Johannesburg, 11 Jun 2003

Following the halcyon years experienced in certain sectors of the IT industry over the past few years, IT vendors and integrators are trying hard to re-invent themselves in an effort to ingratiate themselves with end-users who are now a lot wiser and less vulnerable to wise talk and hollow promises.

IT executives at end-user companies are now battle-scarred and are tired of hearing vendors talk about "long-term partnerships" and "total solutions", only to be left with major technological promises as the vendor disappears with the money. This is perhaps a bit harsh, but in many instances, this is the kind of calling card IT vendors and integrators have, unfortunately, been leaving.

Too often vendors have promised to install a workable system, claiming they will partner with the client until all the teething problems are adequately resolved.
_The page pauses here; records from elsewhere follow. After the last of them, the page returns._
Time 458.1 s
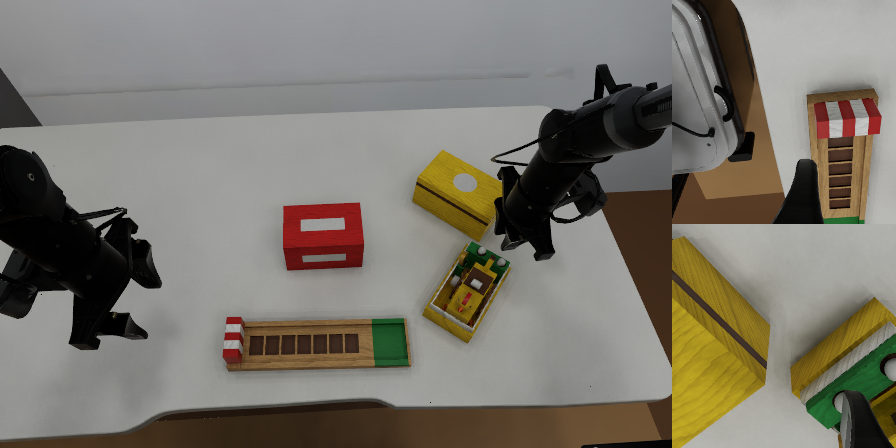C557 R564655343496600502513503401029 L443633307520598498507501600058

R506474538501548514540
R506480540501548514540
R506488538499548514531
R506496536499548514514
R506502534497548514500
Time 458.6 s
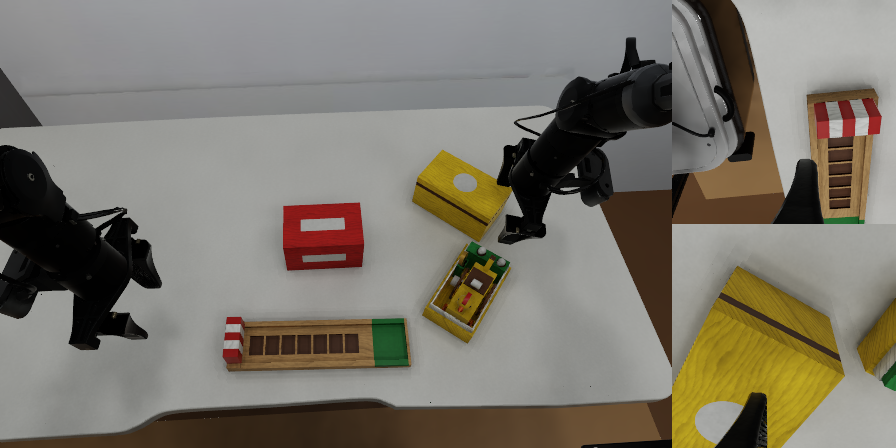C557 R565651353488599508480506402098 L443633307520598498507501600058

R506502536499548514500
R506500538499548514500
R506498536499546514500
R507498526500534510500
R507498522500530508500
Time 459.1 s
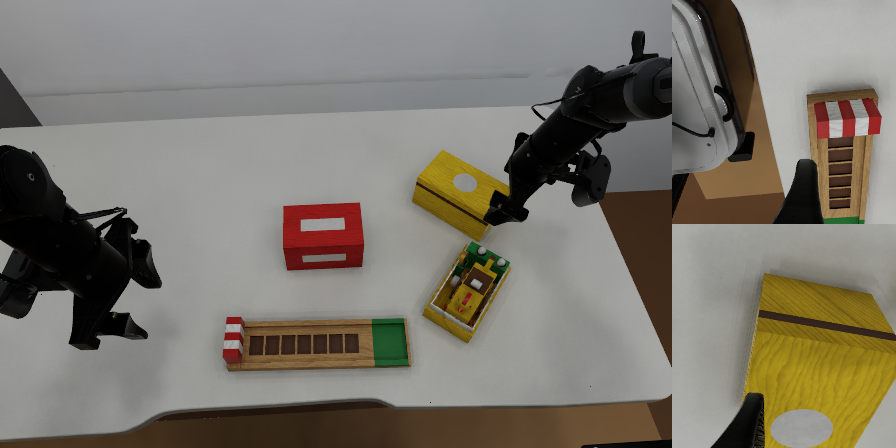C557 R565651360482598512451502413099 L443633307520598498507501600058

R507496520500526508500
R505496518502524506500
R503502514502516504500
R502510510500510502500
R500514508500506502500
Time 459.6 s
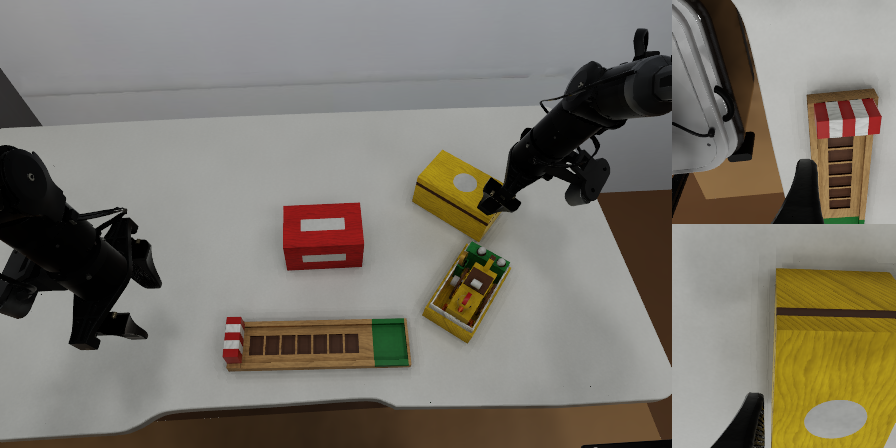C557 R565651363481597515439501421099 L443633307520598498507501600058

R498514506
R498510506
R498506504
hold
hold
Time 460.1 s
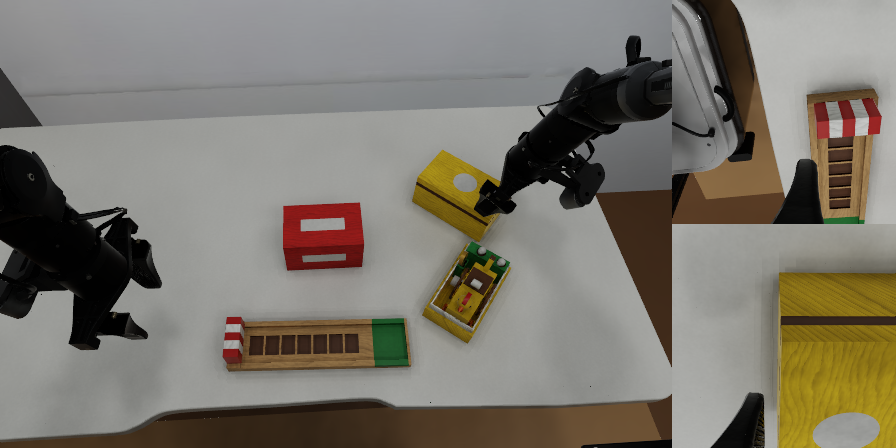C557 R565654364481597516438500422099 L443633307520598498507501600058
Because of distrust - caused by too many bad experiences - end-users are looking for vendors to rather share in the risks and the rewards. By revisiting the entire modus operandi and rethinking pricing structures, vendors become true partners and, at the end of the day, it is likely that the end-user and the vendor will emerge as winners. That`s because both sides have vested interests.
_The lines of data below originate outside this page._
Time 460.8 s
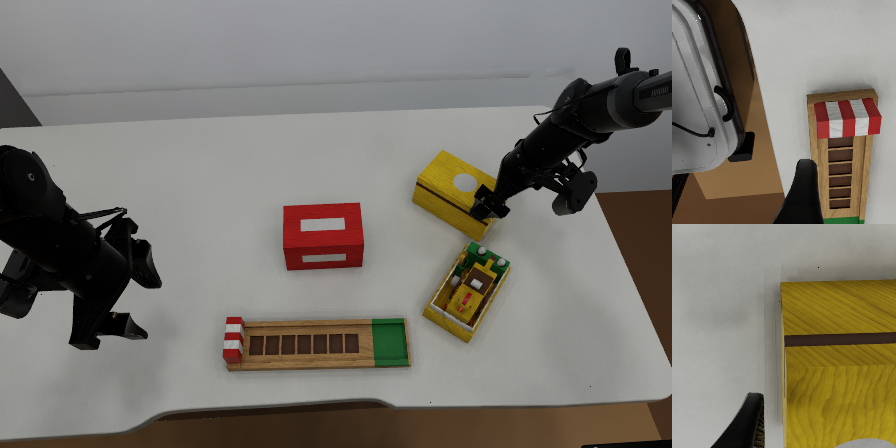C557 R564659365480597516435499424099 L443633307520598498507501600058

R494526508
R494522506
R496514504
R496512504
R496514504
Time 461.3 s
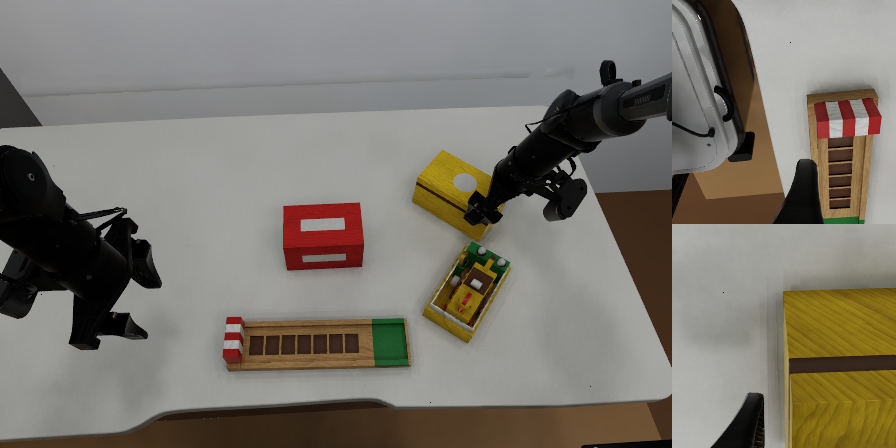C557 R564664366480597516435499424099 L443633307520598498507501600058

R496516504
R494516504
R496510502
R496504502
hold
End-users are looking at value and return on investment. But, in all fairness, end-users are not suddenly being too demanding and greedy. This emerging trend shows that vendors will be compensated based on the value the application or service delivers to the client.

As this rewards-based trend gathers steam, an increasing number of vendors are changing their attitudes and, when pitching for a deal, ensure that they focus on return on investment (ROI) and risk sharing. Of course, they also try and build in a rewards structure for themselves.

This means that the vendor is now vulnerable. If the end-user wants to reach certain financial targets thanks to the installation of a new solution, the vendor`s compensation - or certainly a part of it - is now dependant on these goals being achieved. Even if the vendor`s solution is properly installed - and even if it works 100% - the end-user may itself fall short of certain objectives due to its own fault. This, then, impacts on the vendor - and he has little control over it. This is in stark contrast to the hurly-burly 1990s when vendors had end-users at their mercy.

But there is an upside. While vendors are facing a more demanding work environment in which their financial returns become reliant on strict financially-focused SLAs, the risk-sharing has a double-edge sword: for the first time the customer has to view the vendor like a true partner. This also provides more of a safety net for the vendor. It is not that easy to throw the vendor off the project and perhaps, at the end of the day, the vendor is almost guaranteed a sustained, long-term flow of income - as long as he keeps to his part of the contract. If, in this partnership, results are created and trust is built up, the relationship may even turn into something more long-term. The vendor then has a more lasting revenue stream and he can focus less on pitching for new business and more on delivering on objectives agreed upon with the various end-users.

If this leads to better levels of service and better technological solutions from companies - such as banks or retailers - perhaps these benefits can ultimately be passed on to the consumer.